Three of the girls stared at her in mixed horror and confusion, but Sally-Anne Perks, as a muggle-born, showed a look of vague recognition.
"Are you sure you're alright," Parvati said. "You're starting to sound like Luna Lovegood."
"No, no, I'm fine. It's just a muggle horror story…Goodness, I haven't had that dream since I was eleven."
"You've had it before?" Lavender gasped.
Hermione nodded: "When I first read those stories. Seeing that maze of Bagman's must have brought it back…Bagman," she growled. "That's it, he's gonna get it."
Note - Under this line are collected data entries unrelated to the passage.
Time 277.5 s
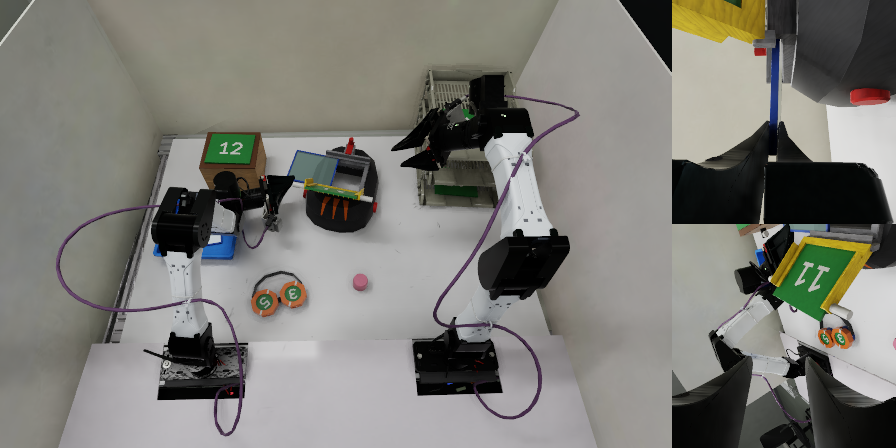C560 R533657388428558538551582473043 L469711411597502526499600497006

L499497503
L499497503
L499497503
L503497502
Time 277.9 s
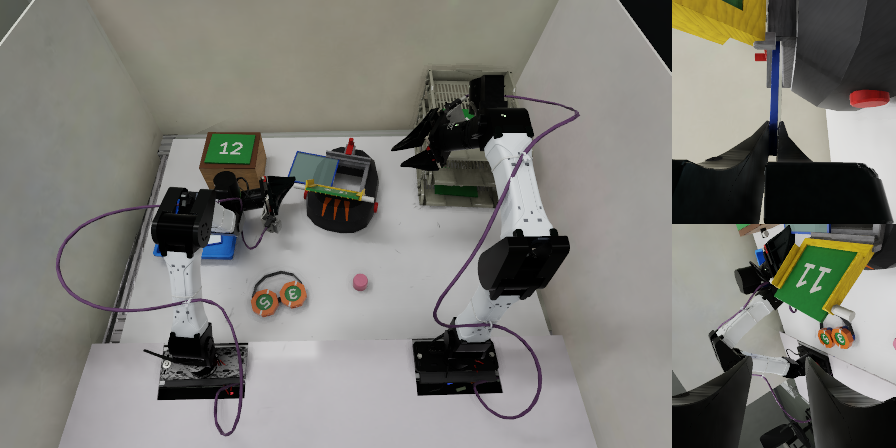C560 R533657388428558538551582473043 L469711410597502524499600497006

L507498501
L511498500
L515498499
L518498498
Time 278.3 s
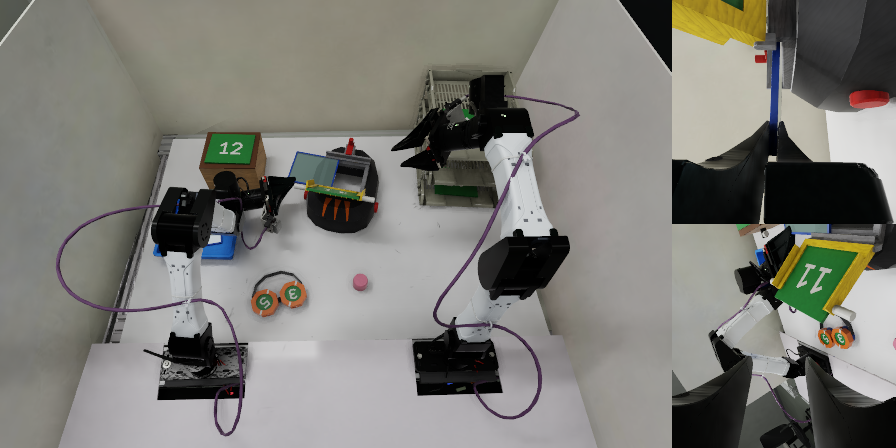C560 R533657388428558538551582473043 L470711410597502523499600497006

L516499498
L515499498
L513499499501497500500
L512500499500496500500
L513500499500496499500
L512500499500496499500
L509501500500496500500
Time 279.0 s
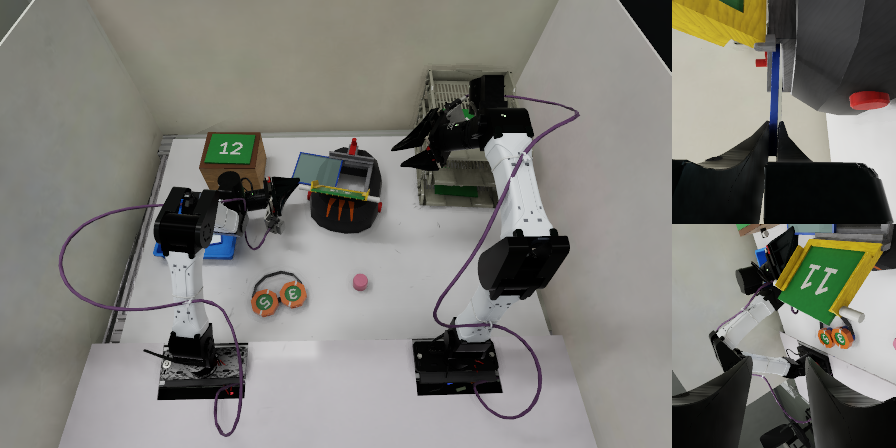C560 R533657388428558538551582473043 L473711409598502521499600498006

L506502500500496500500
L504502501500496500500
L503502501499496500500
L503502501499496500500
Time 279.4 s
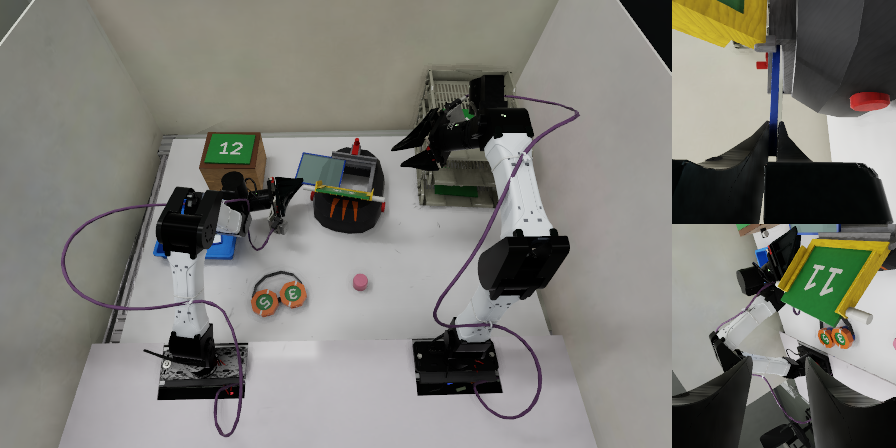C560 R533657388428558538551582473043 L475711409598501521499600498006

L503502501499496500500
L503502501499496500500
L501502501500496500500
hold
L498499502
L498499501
"Uh-oh. Better watch out. She's plotting," Lavender said with a half-giggle.
The practical N.E.W.T. exam in Arithmancy was held bright and early on Thursday morning. Hermione had had to pay a steep fee to take it while not enrolled at Hogwarts, but it would be worth it. She lined up with the seventh-year students, just as she had at Beauxbatons two days ago and waited for her name to be called. This time, though, the person directly in front of her was a sixth-year.
"Hello, Hermione," the older Ravenclaw girl said.
"Hi, Rebecca. How have you been?"
"Well enough," said Rebecca Gamp. "I thought I was going to get ahead of you in Arithmancy this year."
"Well, it's not my fault I got sent out of the country," Hermione replied without malice. "At least we got our article done. Thanks again for your help, by the way."
"Ha. Like I'd have missed a chance like that…But still, I have to admit, that was some pretty brilliant arithmancy. I could barely follow some of it. You did something really incredible, there."
"We did, Rebecca," Hermione insisted. "I couldn't have done it without your transfiguration knowledge."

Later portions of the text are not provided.